Many women feel that the potential of the man they are seeing is a matter of life or death. Instead of having fun playing with him (like a child with a favorite playmate), they evaluate his potential as a father. They situate any future relationship squarely in the realm of adulthood. The rest of their lives is at stake.–I don’t know who wrote this, but I agree with it wholeheartedly.
Just enjoy dating. Don’t take it so damn seriously! In other words: stop imagining the next 50 years with this dude. Focus on the next 50 minutes.
Huh. This is the woman who Tweeted after one date with Harvard Harley the following:
Um … @MaryRambin? July 18th may have come a little early this year. 🙂 (!!!!!)
Can you procrastinate your destiny? Hmm.
Here is how she explains her obsession with weddings and getting married with her sudden new internal conversation, published for all the world to see.

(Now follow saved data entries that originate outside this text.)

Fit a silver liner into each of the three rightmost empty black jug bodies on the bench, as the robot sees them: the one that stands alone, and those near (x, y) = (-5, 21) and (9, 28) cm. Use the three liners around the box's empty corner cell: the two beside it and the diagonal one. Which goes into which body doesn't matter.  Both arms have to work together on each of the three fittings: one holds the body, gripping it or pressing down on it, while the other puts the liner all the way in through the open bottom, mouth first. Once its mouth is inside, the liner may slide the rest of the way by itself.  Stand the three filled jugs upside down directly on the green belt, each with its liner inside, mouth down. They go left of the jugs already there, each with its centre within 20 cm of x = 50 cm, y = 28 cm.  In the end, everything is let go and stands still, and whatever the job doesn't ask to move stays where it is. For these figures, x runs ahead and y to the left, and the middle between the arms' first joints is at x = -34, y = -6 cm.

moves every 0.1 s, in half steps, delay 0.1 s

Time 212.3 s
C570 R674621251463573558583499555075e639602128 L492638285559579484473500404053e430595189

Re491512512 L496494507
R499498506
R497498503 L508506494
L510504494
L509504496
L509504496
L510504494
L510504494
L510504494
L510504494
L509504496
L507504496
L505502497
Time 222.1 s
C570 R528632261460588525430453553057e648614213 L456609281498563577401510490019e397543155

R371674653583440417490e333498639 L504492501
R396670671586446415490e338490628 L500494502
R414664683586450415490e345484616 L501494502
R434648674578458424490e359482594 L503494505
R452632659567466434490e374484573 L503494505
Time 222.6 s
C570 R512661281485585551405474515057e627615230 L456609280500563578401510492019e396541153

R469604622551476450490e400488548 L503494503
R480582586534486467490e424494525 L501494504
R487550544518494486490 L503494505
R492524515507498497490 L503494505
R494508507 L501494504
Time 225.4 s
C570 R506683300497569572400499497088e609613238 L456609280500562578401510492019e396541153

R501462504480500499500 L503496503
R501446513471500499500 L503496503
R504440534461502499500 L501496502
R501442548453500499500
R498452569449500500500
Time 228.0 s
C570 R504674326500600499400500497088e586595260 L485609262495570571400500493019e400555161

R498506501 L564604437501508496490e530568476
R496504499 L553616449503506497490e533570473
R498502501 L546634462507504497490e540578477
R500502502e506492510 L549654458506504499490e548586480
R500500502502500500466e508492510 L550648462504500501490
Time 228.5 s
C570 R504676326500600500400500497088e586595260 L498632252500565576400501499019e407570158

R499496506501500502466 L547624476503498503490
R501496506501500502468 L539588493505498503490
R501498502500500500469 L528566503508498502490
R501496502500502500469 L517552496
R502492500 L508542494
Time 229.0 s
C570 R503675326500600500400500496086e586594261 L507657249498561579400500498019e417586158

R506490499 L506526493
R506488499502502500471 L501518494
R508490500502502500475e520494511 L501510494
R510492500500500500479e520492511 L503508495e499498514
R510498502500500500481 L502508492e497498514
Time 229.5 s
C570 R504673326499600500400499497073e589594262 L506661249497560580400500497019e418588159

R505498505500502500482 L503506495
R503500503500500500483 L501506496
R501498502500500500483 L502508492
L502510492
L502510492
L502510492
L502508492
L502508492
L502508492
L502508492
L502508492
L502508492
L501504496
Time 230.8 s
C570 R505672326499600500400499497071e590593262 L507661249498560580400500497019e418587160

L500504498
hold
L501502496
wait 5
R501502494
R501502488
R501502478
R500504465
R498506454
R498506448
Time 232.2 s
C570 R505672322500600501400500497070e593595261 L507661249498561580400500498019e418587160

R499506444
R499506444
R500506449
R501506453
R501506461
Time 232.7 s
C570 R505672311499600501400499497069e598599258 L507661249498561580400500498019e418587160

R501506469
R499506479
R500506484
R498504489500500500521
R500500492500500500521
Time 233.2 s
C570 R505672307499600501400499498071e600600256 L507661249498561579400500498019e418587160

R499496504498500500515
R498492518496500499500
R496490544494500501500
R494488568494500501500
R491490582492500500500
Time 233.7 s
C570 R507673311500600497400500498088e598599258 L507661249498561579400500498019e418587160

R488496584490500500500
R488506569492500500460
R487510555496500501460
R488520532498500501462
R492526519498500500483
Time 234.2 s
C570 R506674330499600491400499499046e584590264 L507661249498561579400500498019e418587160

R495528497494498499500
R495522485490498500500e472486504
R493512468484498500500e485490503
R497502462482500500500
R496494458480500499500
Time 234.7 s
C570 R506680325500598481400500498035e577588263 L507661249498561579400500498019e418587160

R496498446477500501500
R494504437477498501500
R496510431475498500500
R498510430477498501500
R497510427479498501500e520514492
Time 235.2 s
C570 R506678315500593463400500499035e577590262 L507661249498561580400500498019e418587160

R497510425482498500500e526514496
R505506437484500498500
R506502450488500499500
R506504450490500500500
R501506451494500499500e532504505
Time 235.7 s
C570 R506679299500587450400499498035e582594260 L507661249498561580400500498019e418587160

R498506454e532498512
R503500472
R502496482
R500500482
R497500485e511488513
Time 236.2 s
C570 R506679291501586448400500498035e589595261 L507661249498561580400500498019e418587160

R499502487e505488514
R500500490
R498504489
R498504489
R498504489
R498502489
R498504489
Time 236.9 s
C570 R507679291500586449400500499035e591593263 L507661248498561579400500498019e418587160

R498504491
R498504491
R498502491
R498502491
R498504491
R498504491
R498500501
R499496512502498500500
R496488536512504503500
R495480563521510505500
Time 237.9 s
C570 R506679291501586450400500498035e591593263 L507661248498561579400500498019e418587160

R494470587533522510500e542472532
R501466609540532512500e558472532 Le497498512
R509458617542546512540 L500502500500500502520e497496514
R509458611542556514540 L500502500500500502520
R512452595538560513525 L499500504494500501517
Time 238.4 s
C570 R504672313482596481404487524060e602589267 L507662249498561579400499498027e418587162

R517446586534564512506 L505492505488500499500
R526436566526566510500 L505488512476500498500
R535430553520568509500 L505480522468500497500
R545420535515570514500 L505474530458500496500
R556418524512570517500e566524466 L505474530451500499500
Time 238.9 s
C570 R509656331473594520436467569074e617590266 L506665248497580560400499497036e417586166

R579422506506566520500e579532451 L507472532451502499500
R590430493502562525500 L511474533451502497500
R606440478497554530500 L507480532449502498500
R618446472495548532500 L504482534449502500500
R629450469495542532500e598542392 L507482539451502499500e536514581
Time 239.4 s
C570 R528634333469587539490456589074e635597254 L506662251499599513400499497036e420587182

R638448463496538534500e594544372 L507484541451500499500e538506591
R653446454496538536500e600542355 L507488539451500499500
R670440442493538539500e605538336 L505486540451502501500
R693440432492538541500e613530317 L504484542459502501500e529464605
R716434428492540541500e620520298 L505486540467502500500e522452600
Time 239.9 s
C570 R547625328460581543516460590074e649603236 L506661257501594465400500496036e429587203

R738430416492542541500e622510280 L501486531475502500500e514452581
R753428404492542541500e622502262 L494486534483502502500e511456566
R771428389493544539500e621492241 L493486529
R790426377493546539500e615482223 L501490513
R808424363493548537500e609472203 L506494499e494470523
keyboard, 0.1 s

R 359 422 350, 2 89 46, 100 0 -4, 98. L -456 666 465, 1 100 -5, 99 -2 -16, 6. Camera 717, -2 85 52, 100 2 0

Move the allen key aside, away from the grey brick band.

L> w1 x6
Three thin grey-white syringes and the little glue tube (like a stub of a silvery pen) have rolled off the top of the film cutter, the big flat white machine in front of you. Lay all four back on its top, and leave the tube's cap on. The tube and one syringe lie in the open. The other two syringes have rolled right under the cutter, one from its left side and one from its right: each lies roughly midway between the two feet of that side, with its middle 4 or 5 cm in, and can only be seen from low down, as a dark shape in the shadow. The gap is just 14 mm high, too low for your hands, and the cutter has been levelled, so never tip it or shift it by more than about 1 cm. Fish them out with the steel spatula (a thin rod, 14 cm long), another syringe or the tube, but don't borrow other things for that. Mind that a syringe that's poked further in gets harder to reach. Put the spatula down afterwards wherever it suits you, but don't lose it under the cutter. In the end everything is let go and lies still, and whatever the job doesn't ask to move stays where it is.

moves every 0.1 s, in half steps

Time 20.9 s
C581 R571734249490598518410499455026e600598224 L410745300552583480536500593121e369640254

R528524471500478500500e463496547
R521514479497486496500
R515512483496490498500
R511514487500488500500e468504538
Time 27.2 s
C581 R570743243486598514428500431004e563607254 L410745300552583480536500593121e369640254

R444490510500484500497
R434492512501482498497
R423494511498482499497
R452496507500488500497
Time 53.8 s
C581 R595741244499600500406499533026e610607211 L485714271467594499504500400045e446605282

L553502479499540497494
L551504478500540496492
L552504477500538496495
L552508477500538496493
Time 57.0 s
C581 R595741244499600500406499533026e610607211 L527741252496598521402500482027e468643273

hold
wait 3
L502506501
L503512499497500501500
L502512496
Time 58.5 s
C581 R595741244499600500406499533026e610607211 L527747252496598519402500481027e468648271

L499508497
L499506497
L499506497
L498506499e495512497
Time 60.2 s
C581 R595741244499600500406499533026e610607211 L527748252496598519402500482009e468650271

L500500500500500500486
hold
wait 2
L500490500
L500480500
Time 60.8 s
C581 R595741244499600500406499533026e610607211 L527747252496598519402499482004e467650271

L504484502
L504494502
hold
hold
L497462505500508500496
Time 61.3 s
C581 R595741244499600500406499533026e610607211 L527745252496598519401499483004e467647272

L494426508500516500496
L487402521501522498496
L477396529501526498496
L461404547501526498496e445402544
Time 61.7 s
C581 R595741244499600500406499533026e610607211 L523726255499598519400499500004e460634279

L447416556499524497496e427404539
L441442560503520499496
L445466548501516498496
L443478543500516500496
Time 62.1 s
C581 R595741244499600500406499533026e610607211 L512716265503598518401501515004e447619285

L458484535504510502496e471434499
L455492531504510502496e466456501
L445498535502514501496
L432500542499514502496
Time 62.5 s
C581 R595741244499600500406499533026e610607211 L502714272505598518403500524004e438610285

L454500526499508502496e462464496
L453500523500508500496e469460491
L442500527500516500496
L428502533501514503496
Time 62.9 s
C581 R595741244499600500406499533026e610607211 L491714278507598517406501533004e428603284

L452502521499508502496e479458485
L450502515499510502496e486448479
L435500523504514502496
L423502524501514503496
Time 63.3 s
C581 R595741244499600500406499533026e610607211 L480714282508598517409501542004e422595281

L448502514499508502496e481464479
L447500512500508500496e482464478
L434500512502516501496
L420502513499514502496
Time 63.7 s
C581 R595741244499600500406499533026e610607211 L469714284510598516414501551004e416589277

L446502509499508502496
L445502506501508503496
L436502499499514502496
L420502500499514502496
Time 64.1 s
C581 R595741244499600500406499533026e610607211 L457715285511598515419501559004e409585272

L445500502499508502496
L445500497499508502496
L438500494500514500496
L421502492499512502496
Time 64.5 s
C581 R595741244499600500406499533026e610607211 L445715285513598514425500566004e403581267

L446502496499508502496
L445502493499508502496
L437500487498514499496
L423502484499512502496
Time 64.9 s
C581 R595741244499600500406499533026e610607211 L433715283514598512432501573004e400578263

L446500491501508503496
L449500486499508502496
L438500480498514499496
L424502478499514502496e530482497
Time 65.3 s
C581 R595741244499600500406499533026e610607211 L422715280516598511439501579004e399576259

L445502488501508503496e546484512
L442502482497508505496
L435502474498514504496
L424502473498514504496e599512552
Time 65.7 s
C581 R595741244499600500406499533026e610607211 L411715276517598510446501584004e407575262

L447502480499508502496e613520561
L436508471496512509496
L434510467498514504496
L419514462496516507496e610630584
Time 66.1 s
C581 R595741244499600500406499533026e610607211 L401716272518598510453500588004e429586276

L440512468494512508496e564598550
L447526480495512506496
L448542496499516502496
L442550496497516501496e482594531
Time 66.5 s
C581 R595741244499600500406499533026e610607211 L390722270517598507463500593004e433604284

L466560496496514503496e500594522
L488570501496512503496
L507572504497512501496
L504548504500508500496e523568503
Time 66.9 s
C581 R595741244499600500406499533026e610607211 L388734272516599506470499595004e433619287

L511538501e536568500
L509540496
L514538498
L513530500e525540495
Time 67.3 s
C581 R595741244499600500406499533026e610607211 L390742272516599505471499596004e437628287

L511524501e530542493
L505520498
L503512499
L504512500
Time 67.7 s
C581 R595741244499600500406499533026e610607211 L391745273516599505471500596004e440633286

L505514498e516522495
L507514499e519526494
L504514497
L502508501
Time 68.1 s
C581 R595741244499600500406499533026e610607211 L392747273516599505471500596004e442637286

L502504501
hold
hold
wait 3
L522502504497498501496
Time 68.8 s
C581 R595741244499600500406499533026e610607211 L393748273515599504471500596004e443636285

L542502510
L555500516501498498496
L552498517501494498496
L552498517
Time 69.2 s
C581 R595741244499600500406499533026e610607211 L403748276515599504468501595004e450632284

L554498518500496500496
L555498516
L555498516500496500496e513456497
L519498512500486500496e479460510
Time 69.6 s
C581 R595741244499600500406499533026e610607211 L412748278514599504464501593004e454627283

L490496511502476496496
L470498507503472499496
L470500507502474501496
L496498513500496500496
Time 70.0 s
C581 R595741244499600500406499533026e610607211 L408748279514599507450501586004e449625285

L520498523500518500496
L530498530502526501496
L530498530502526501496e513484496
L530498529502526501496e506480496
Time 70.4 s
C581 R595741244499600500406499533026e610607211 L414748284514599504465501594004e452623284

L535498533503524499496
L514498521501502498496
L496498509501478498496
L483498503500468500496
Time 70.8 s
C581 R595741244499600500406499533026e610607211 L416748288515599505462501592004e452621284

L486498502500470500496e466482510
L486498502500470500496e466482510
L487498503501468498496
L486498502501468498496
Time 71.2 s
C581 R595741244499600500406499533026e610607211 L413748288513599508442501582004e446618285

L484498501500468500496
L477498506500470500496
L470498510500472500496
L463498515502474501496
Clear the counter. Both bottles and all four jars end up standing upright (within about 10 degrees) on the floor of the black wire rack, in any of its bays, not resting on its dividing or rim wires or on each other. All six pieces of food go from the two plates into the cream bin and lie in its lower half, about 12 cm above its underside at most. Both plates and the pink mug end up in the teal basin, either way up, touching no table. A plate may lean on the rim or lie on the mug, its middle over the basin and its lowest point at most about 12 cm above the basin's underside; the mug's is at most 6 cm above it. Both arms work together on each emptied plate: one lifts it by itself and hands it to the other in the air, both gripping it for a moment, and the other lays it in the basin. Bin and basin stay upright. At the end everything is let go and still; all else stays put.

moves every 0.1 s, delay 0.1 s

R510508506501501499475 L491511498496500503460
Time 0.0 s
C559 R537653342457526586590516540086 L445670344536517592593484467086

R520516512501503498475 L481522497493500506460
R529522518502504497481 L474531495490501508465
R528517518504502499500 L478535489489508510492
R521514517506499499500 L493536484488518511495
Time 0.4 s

I theorize this has been brought on by being humiliated once again by some guy who fled in the face of her attempts to make him The One, and is also aimed at explaining to all past, previous and pretend suitors that SILLY!! JUST BECAUSE I AM OBSESSED WITH MY WEDDING WHEN I HAVE NO BOYFRIEND DOESN’T MEAN YOU SHOULD BE SCARED OF ME!!!:
btw, just because I love brides & wedding gowns & all things bride & wedding related, does not mean I’m in the mood to get married.
I understand that this is a confusing – but important – distinction, so let me clarify for you:
THINGS I LOVE = GIRLY ROMANCE BIG GOWN FUN PARTY MATCHING DRESSES CHOCOLATE FOUNTAIN MEN IN TUXES
Weddings include all of these things*. Thus, I love weddings.
Now, back to our regularly scheduled programming, which is … um … bed?
*Although sometimes they forget the chocolate fountain, which is upsetting.
p.s. See the above photo? Imagine her with a wedding gown on, and Meghan’s the groom. Because you just KNOW she’s going to be the biggest bridezilla in the history of bridezillas.